Enfin, la médiation de la politique documentaire est essentielle à travers la communication de brochures ou du portail documentaire mais aussi des animations.

Sites Internet conseillés :
Site Poldoc : http://poldoc.enssib.fr/

 

Le décloisonnement
Jean-Luc VAL, de la médiathèque de Lomme (59) est intervenu sur le décloisonnement des collections et ses conséquences dans les acquisitions. Avant de réfléchir aux collections, il précise qu’il doit y avoir une réflexion sur le public. Ainsi, l’organisation de la médiathèque est thématique et par supports, contrairement au budget, ce qui demande une grande souplesse entre acquéreurs.
Le décloisonnement permet de faciliter le désherbage et assure une meilleure utilisation des budgets.
?Le décloisonnement peut également être approprié pour les adolescents qui demandent la présence d’une personne ressources (livres, musiques, cinéma)  ou pour de fonds particuliers, comme le cirque à la médiathèque de Lomme.
Le décloisonnement des documentaires jeunesse/adultes peut être approprié (à l’exception des documentaires tout-petits) aux petites structures.

         

Les classiques
Une table ronde sur les classiques en bibliothèque jeunesse, réunissant Elisabeth Rozelot (Présidente commission jeunesse ABF), Soizic Jouin (directrice de la bibliothèque Chaptal réseau des bibliothèques de Paris), Cécile Fauconnet et Nathalie Dannfald (bibliothèque de Bègles), inaugurait l'après-midi, .

Pour Soizic Joen, la bibliothèque jeunesse doit proposer les œuvres essentielles du patrimoine littéraire en tant qu’accompagnement de la culture, contrairement à une librairie qui propose 80% de nouvelles éditions. La bibliothèque fait office de mémoire vivante

Qu'est-ce qu'un « classique» ? Difficile à définir. Les œuvres lues à l’école ? Celles appréciées par les lecteurs qui sont présentées dans des revues professionnelles comme « Nous voulons lire ».
Soizic Jouin isole trois sortes de « classiques »  :
- Prescrits par le monde scolaire et les parents ou la tradition (inconscient collectif)
Proposés par les bibliothécaires inlassablement proposés et présentés : Claude Ponti, Roald Dahl, « L’armoire magique », « Moumine le troll », Astrid Lindgren
Choisis par les enfants : « Barbapapa »,  « Oui-Oui », « Martine », etc.
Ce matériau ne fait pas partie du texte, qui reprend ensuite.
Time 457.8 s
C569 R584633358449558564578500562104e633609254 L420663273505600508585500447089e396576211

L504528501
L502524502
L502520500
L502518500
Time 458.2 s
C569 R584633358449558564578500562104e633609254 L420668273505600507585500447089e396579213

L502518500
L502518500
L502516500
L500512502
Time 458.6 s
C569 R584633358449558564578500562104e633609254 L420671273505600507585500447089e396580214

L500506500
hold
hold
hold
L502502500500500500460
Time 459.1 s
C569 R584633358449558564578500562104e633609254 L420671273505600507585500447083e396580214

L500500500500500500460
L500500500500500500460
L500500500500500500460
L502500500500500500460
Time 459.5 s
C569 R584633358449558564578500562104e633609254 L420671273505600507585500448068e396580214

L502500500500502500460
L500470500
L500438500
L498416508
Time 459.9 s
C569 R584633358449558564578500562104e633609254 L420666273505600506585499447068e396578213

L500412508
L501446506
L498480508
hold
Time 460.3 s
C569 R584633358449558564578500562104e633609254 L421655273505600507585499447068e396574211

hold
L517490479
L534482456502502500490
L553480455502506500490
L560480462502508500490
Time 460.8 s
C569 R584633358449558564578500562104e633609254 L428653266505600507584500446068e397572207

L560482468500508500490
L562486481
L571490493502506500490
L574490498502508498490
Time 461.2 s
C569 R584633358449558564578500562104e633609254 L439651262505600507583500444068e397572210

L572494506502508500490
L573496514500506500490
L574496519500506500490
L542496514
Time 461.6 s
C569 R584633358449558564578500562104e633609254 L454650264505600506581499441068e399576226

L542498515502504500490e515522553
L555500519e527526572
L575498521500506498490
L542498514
Est-ce qu’un classique qui n’intéresse que les bibliothécaires est un classique ? interroge Soizic Jouin.
Elisabeth Rozelot  préconise, plutôt que le choix des bibliothécaires pas toujours en adéquation avec les attentes du public, une présentation thématique des documents jeunesse qui suscite l’envie et favorise le développement de la lecture.

Pour les bibliothécaires de Bègles, les « classiques » sont en partie issus des listes de la sélection du  Ministère de l’Education Nationale (MEN) qui distingue « classiques » et « ouvrages du patrimoine », ce qui pose un nouveau problème de définition.
La notion de classique sous entend une initiation avec notion d’universalité, alors que le patrimoine est un classique avec la limitation de cercles géographiques et de communautés.
O pourrait affirmer alors qu'il existe autant de personnes que de notion de classiques.

Leur acquisition
Doivent-ils être proposés en double, en section jeunesse et/ou en section adulte ?
Quels classiques acheter ? Beaucoup d’outils sont à disposition : ressources de l'Exposition de la  BNF / 1001 livres d’enfants / listes du MEN (où figurent en réalité peu de classique).
Choisit-on :
Des éditions scolaires ?
Des éditions abrégées ou adaptées des classiques ?
Uniquement des éditions intégrales ?

A la bibliothèque de Bègles, les bibliothécaires ont fait le choix de proposer des classiques en section adulte et jeunesse, d’acquérir des éditions abrégées et adaptées mais pas d’éditions scolaires trop tributaires du choix aléatoire et changeant des professeurs.
Une édition adaptée peut permettre d’être une aide à l’accession à la lecture intégrale,  ainsi les bibliothécaires ont décidé d’élargir leur fonds à des adaptations de classiques en bandes dessinées.
Attention, les adaptations ne sont pas toujours de grande qualité, comme par exemple celle de Winnie l’ourson au regard de l’original « Retour à la forêt des rêves » Michel Lafon.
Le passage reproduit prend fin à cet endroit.